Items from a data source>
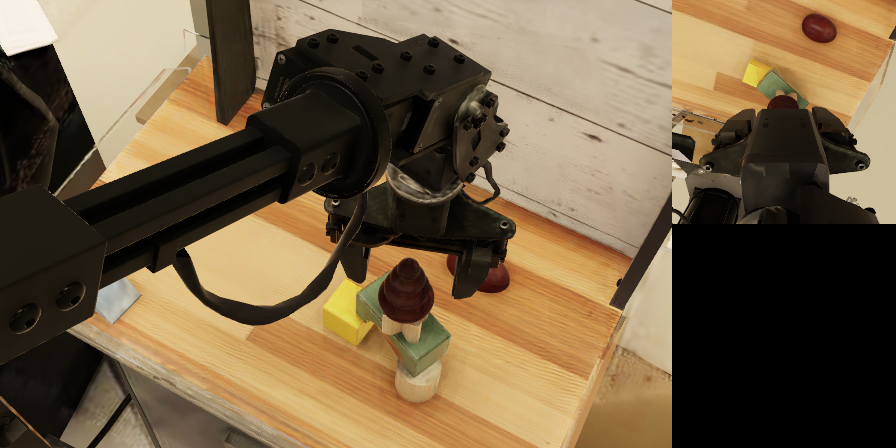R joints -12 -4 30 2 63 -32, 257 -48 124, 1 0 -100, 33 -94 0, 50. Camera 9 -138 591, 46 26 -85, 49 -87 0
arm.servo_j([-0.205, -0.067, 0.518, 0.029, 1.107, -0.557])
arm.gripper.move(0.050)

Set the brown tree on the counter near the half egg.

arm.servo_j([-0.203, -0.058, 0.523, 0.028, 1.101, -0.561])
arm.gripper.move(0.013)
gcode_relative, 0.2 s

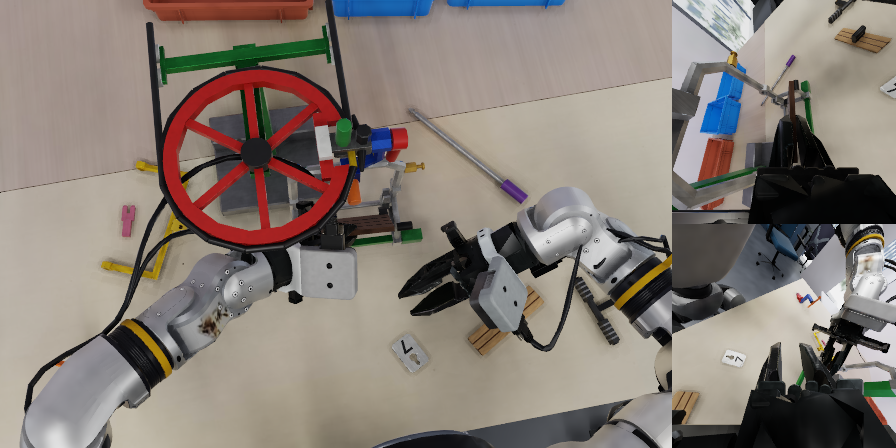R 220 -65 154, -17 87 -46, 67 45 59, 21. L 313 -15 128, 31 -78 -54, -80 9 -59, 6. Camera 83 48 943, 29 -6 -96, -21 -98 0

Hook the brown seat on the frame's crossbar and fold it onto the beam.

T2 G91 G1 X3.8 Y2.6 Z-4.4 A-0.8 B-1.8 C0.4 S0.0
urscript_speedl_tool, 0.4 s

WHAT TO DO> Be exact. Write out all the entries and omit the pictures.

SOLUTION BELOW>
R joints -12 -4 30 2 63 -32, 257 -48 124, 1 0 -100, 33 -94 0, 50. Camera 9 -138 591, 46 26 -85, 49 -87 0
arm.servo_j([-0.205, -0.067, 0.518, 0.029, 1.107, -0.557])
arm.gripper.move(0.050)

Set the brown tree on the counter near the half egg.

arm.servo_j([-0.203, -0.058, 0.523, 0.028, 1.101, -0.561])
arm.gripper.move(0.013)
gcode_relative, 0.2 s

R 220 -65 154, -17 87 -46, 67 45 59, 21. L 313 -15 128, 31 -78 -54, -80 9 -59, 6. Camera 83 48 943, 29 -6 -96, -21 -98 0

Hook the brown seat on the frame's crossbar and fold it onto the beam.

T2 G91 G1 X3.8 Y2.6 Z-4.4 A-0.8 B-1.8 C0.4 S0.0
urscript_speedl_tool, 0.4 s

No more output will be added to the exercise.